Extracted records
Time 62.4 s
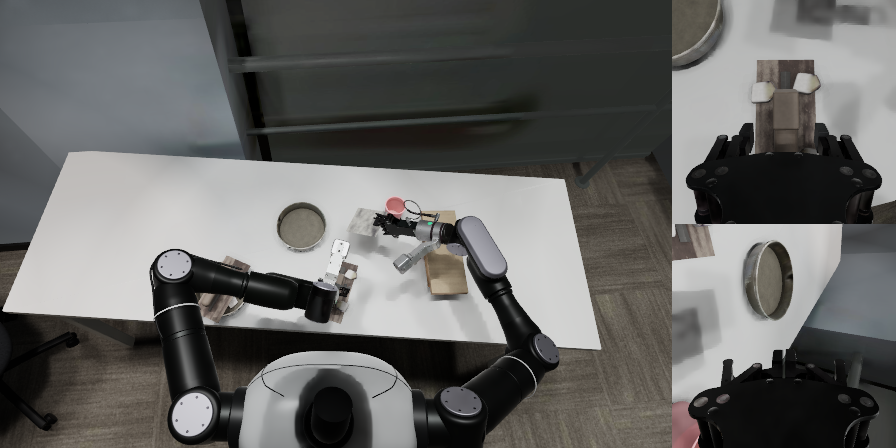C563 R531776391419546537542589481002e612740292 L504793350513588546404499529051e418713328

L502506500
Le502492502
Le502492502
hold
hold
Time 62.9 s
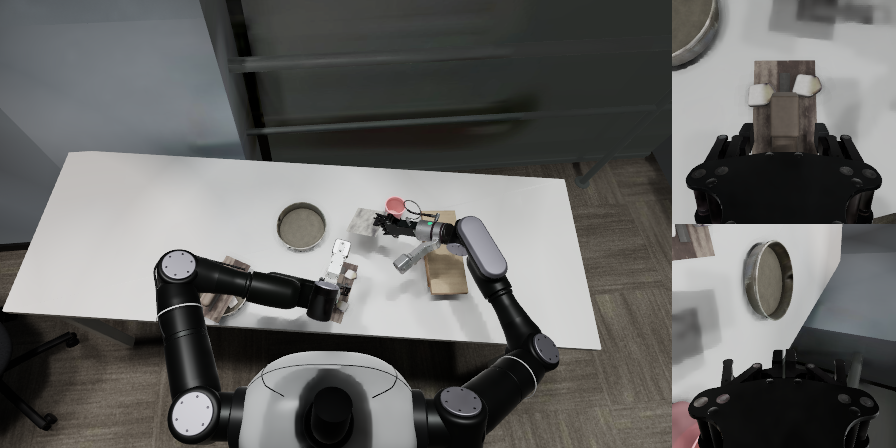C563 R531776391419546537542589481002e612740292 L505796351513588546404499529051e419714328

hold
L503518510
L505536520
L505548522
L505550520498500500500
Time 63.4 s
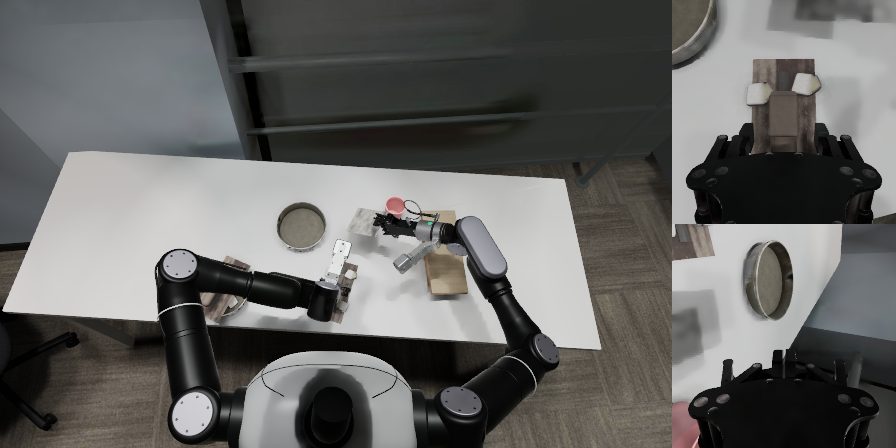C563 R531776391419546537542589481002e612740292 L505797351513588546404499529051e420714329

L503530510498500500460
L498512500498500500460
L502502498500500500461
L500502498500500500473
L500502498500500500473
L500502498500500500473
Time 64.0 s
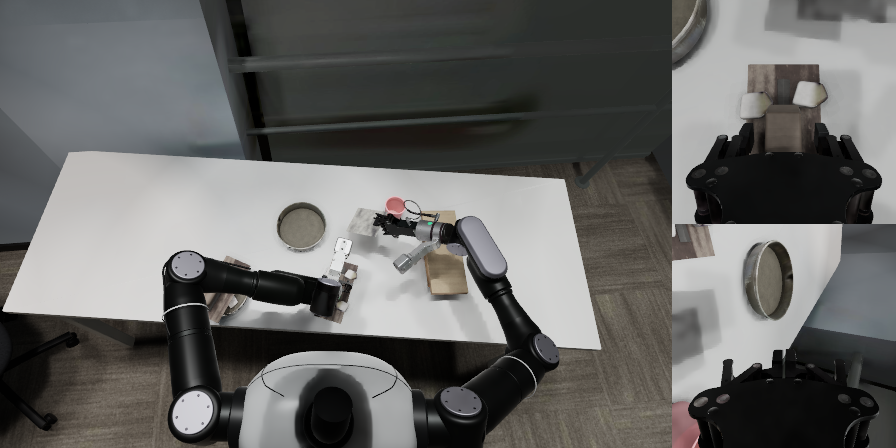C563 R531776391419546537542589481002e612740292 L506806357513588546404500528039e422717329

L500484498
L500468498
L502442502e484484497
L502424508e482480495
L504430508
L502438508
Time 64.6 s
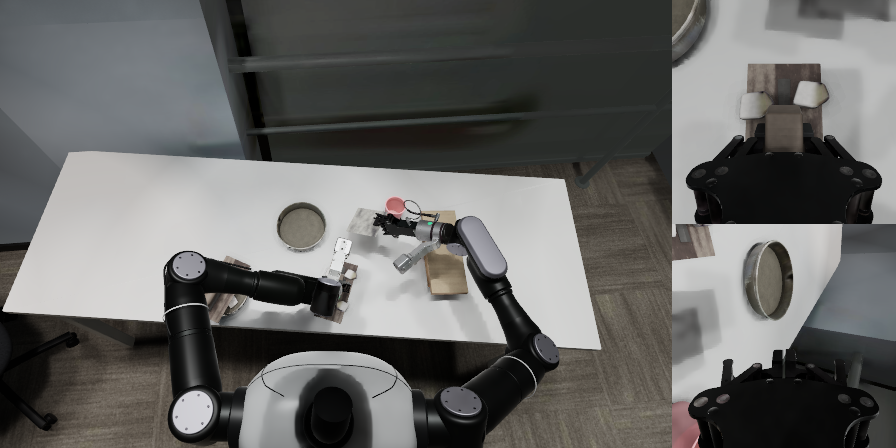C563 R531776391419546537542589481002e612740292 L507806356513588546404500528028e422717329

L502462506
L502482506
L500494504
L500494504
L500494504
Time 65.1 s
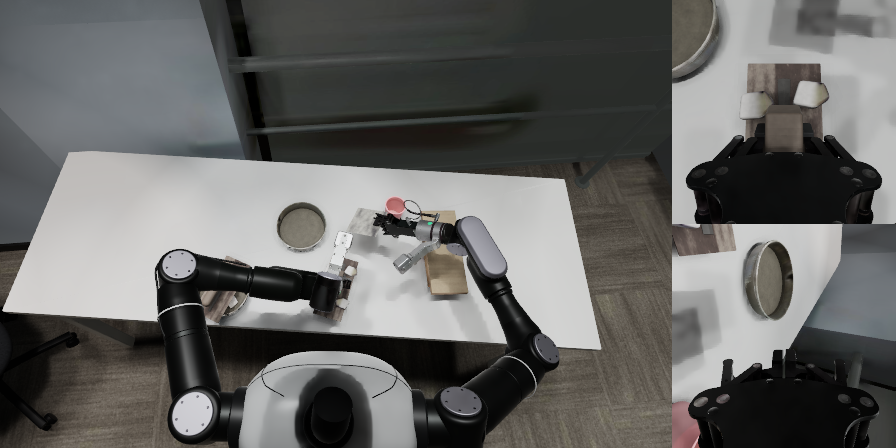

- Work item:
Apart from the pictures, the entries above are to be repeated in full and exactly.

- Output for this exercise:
Time 62.4 s
C563 R531776391419546537542589481002e612740292 L504793350513588546404499529051e418713328

L502506500
Le502492502
Le502492502
hold
hold
Time 62.9 s
C563 R531776391419546537542589481002e612740292 L505796351513588546404499529051e419714328

hold
L503518510
L505536520
L505548522
L505550520498500500500
Time 63.4 s
C563 R531776391419546537542589481002e612740292 L505797351513588546404499529051e420714329

L503530510498500500460
L498512500498500500460
L502502498500500500461
L500502498500500500473
L500502498500500500473
L500502498500500500473
Time 64.0 s
C563 R531776391419546537542589481002e612740292 L506806357513588546404500528039e422717329

L500484498
L500468498
L502442502e484484497
L502424508e482480495
L504430508
L502438508
Time 64.6 s
C563 R531776391419546537542589481002e612740292 L507806356513588546404500528028e422717329

L502462506
L502482506
L500494504
L500494504
L500494504
Time 65.1 s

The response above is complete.